Я продолжала озираться, не зная, с чего начинать освободительную кампанию самой себя из чужого тела и из чужого мира. Для начала, наверное, лучше переодеться во что-то более простое. Повседневное. Без выреза, из которого пышная грудь актрисы так и норовила вывалиться, и без висюлек, практически заменявших Селани юбку.
А еще надо будет подкрепиться. Об этом настойчиво напоминал урчащий желудок.
— Я бы хотела перекусить.
Девушка округлила глаза.
— Но вы же после трех никогда не едите!
— Это все из-за головной боли, — не растерялась я. — Она вытянула из меня все соки. Пожалуйста, принеси чего-нибудь. И побольше.
Есть и правда хотелось неимоверно. Должно быть, всему виной стресс.
Служанка продолжала удивленно на меня пялиться, и я поняла: нужно вести себя осторожней. В идеале — разузнать о привычках актрисы и, пока вынуждена быть ею, постараться привить их себе. Только невредные, конечно. Потому что поститься изо дня в день после грех — это насилие над телом.
Мне снова вспомнился разговор конкурсанток в доме местного Аль Капоне. Не хочу быть ни без вести пропавшей, ни трудиться во благо Ньерры на шахтах. Вообще не хочу иметь ничего общего с этим миром.
После ухода служанки я приступила к знакомству с апартаментами мирэль Тонэ.
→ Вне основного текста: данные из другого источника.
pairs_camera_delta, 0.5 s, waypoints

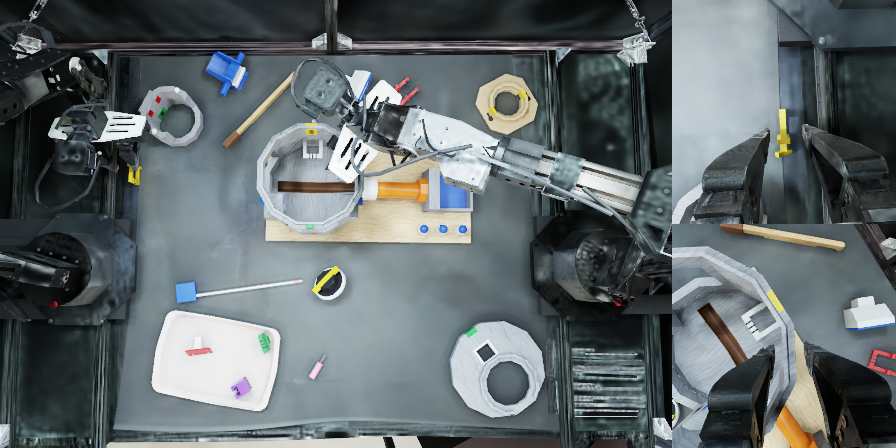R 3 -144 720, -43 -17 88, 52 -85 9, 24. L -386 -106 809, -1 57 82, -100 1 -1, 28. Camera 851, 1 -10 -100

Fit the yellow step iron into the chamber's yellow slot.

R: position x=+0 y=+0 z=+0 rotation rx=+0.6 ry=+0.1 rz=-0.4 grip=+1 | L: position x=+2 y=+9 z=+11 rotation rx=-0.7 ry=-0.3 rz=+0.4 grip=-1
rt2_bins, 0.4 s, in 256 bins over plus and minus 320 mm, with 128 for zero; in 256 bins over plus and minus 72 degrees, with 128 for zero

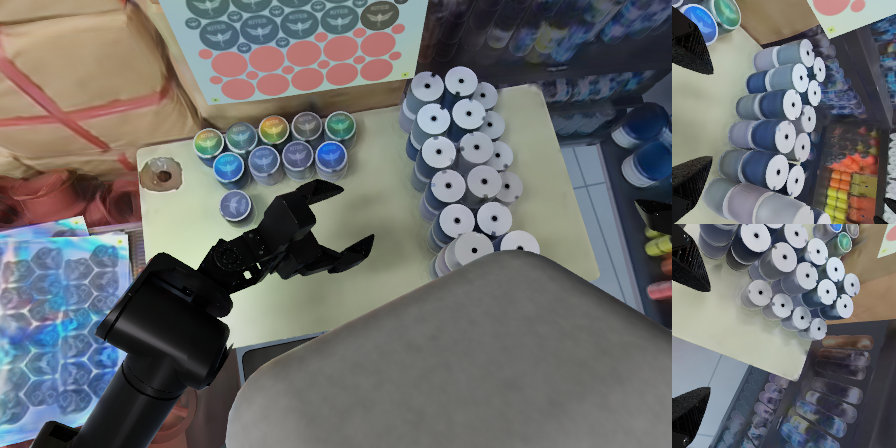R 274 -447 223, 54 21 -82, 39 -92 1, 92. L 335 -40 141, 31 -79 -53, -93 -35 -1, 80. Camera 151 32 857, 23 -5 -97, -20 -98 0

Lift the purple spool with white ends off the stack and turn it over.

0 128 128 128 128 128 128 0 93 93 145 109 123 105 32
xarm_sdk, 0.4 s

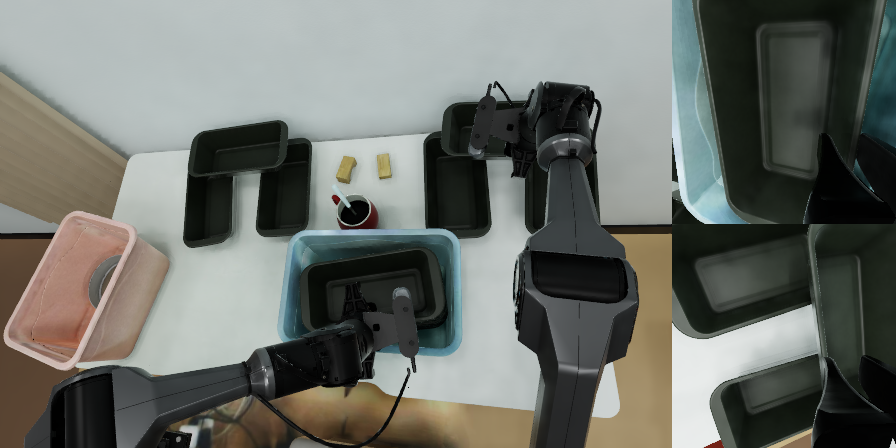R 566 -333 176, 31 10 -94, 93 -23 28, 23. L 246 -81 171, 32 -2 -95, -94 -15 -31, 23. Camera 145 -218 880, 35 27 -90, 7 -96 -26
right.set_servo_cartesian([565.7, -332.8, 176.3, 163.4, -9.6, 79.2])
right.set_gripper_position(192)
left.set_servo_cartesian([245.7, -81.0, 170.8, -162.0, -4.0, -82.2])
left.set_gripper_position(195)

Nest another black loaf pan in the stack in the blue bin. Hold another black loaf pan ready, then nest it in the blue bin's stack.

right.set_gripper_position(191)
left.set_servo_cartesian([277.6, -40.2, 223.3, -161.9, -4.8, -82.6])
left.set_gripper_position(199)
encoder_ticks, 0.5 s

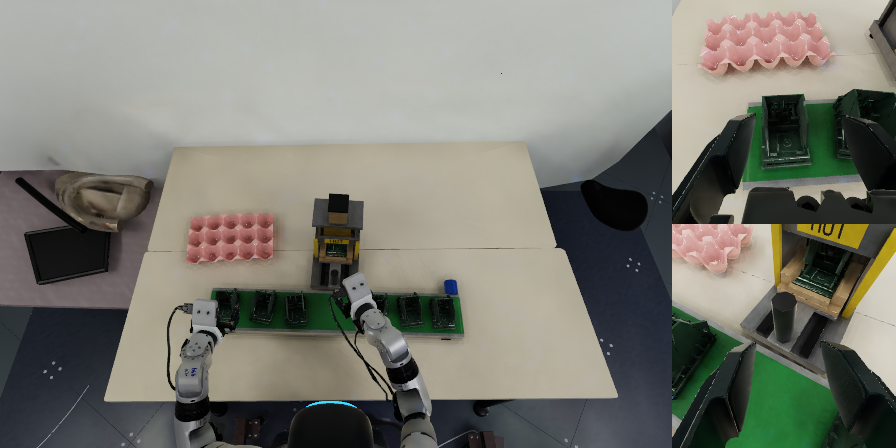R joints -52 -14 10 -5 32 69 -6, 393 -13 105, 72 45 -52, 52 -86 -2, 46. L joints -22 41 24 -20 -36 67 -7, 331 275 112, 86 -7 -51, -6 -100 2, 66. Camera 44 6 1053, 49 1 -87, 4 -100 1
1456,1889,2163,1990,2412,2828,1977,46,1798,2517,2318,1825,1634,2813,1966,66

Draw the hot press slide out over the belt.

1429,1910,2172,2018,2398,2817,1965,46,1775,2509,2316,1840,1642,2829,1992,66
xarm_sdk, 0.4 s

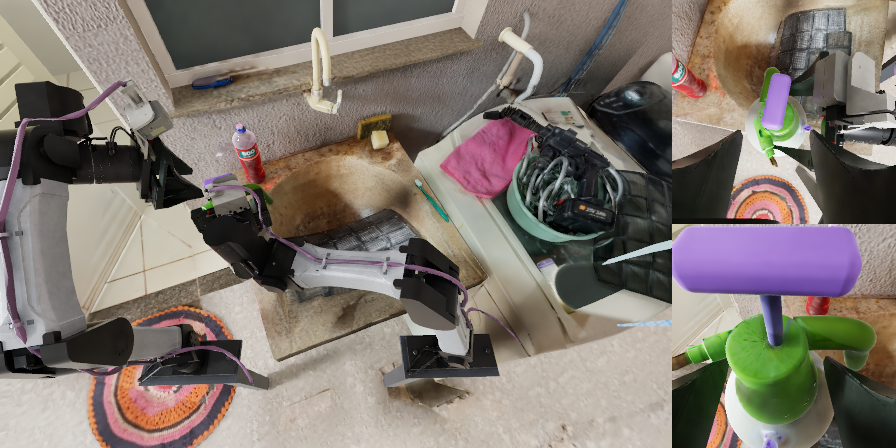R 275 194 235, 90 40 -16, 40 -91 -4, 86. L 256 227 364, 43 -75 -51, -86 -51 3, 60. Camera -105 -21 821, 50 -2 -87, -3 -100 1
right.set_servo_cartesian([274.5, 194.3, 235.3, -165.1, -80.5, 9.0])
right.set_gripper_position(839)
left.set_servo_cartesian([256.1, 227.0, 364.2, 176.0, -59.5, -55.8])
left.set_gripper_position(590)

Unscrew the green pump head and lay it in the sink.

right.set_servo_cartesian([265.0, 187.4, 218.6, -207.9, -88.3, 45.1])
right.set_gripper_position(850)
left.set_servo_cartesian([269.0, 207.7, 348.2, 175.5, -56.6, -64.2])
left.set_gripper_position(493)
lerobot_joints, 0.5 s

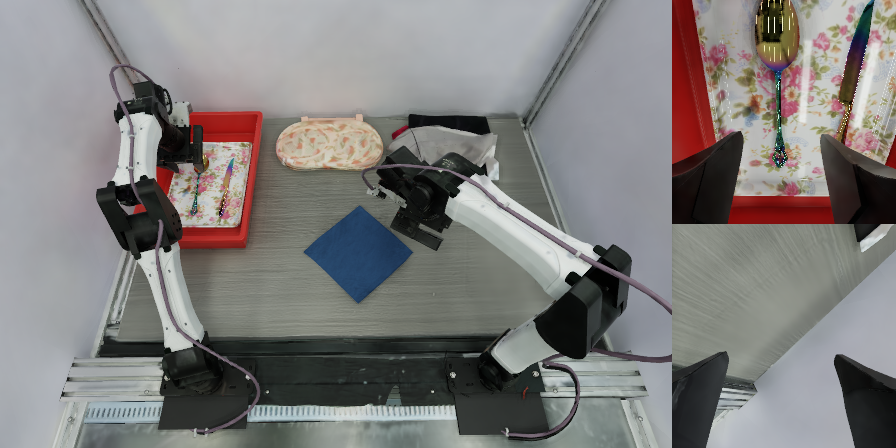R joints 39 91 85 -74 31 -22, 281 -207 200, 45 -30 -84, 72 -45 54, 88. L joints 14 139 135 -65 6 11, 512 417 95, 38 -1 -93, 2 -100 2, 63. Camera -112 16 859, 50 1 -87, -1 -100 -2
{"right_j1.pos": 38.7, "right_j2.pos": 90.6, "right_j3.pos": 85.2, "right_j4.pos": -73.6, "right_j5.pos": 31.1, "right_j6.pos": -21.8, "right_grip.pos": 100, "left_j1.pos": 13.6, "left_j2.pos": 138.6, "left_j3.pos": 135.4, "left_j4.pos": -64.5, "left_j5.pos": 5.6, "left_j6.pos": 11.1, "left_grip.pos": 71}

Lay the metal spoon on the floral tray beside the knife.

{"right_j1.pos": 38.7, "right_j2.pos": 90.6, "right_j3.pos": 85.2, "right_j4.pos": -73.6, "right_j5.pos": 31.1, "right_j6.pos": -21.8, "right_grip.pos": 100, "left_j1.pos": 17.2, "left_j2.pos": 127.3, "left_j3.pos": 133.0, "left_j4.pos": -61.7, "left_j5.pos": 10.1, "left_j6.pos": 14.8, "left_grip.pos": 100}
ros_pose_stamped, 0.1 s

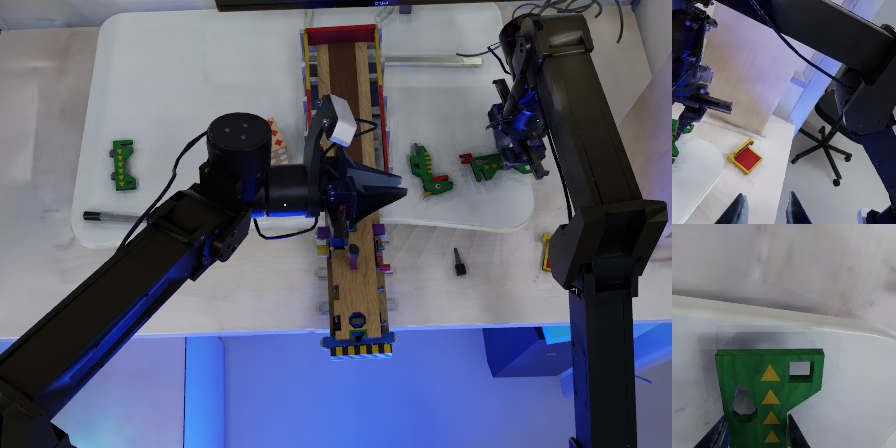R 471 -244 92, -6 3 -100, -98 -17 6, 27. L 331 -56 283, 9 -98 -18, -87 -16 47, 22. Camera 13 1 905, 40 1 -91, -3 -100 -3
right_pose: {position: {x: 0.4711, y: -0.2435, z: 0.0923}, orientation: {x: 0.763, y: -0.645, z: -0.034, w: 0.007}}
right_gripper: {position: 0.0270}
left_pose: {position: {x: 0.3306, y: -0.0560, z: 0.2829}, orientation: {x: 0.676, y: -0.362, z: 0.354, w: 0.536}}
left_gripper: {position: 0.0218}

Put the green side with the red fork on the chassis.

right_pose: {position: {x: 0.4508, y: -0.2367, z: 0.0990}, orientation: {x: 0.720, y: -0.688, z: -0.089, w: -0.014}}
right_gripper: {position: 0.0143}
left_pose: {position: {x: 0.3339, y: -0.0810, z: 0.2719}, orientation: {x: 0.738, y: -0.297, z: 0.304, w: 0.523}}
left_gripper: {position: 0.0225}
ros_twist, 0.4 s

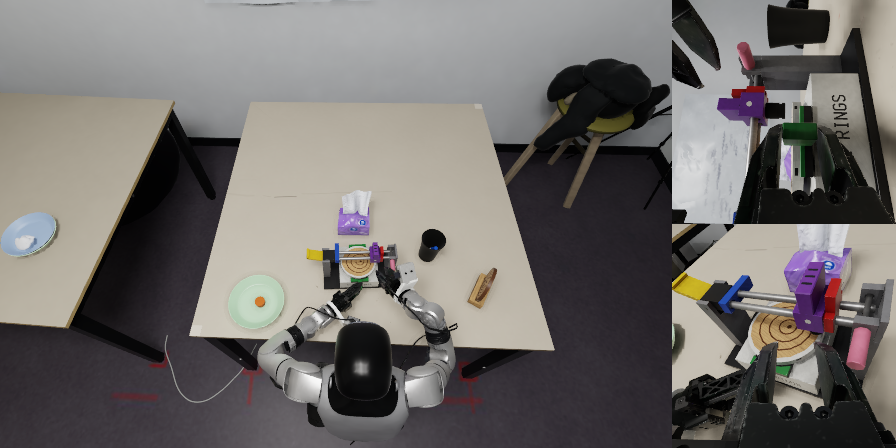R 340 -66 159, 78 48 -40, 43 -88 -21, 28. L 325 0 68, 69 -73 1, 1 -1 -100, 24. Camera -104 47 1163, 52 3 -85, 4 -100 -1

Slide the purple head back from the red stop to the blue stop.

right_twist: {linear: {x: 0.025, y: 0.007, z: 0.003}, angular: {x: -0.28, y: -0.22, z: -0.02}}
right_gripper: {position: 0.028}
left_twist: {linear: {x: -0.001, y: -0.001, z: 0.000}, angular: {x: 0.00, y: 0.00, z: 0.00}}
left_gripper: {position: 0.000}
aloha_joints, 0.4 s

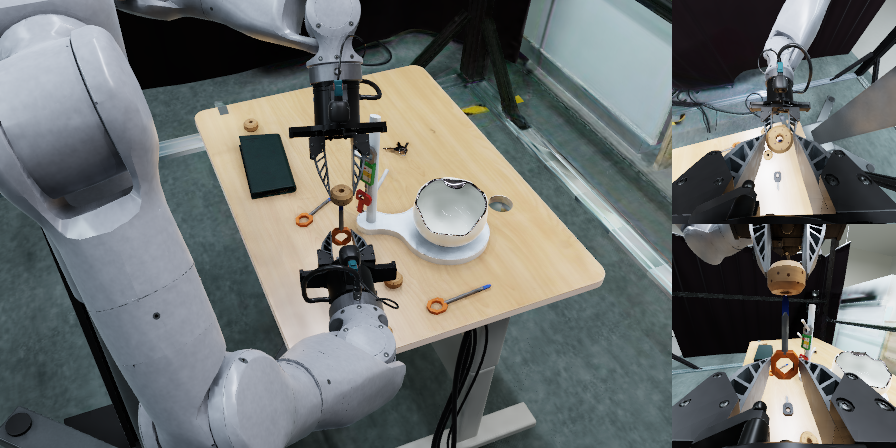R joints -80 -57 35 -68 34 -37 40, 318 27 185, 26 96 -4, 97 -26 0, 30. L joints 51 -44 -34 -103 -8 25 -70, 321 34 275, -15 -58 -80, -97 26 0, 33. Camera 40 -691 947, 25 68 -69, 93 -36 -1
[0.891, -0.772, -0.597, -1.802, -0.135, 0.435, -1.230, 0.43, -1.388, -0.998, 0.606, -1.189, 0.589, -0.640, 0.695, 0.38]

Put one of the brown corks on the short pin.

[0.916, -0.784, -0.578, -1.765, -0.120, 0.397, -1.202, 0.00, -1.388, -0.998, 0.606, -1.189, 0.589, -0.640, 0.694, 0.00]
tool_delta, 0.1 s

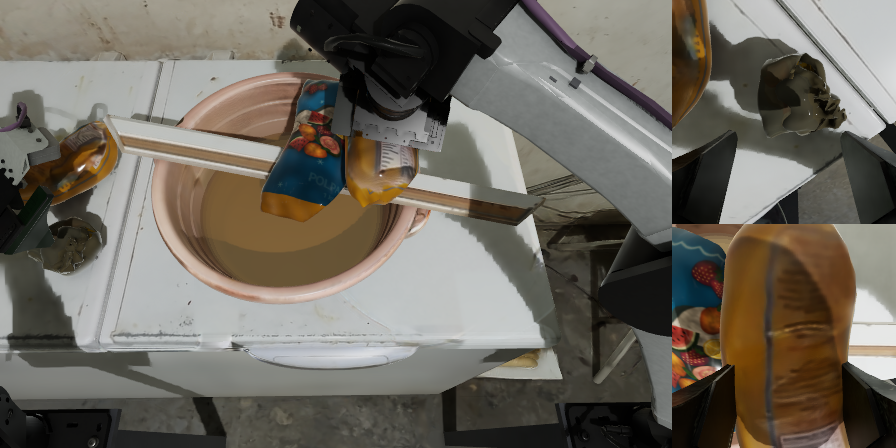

Одна из светлых дверей вела в не менее светлую ванную. Другая уводила в гардеробную, едва ли уступавшую размерами спальне.
Сколько же тут было тряпок! Десятки, если не сотни платьев, плиссированных юбок и воздушных блуз. Уже не говорю про обувь и аксессуары. Одна стена была сплошь завешана шарфиками! Меховыми, перьевыми, из пайеток и шелка. Бесчисленные коробки со шляпками и футляры с перчатками громоздились на тянущихся к лепным сводам полках. Все вызывающе яркое, кричащее. С трудом удалось отыскать простое темно-зеленое платье, а к нему сумочку из, подозреваю, змеиной кожи.
Переодевшись, я не без опаски приблизилась к туалетному столику и, плюхнувшись в кресло, взглянула на свое отражение. Поежилась. Потом, вздохнув обреченно, пригладила растрепавшиеся после сна волосы. Чтобы слиться с образом, заглянула в первую попавшуюся шкатулку и повесила на шею жемчужные бусы. Надавив на помпу, пшикнула на себя парфюмом. Это была одна из многочисленных бутылочек, красовавшихся на трехъярусной стеклянной горке, словно пирожные макарони в витрине маленькой французской кондитерской.
Служанка все не появлялась, и я продолжила рыться в вещах актрисы. Повыдвигала ящики секретера в поисках чего-то, что помогло бы ближе с ней познакомиться. Но вместо Селани неожиданно для самой себя лучше узнала Фернана Демаре. Владельца всемирно известного ювелирного дома и самого большого алмазного карьера во всей Эоне. В общем, местного Креза.
Со страницы газеты на меня хмуро, тяжело, как несколько часов назад в кабинете, взирал Алмазный король. По крайней мере, так его называл неизвестный журналист.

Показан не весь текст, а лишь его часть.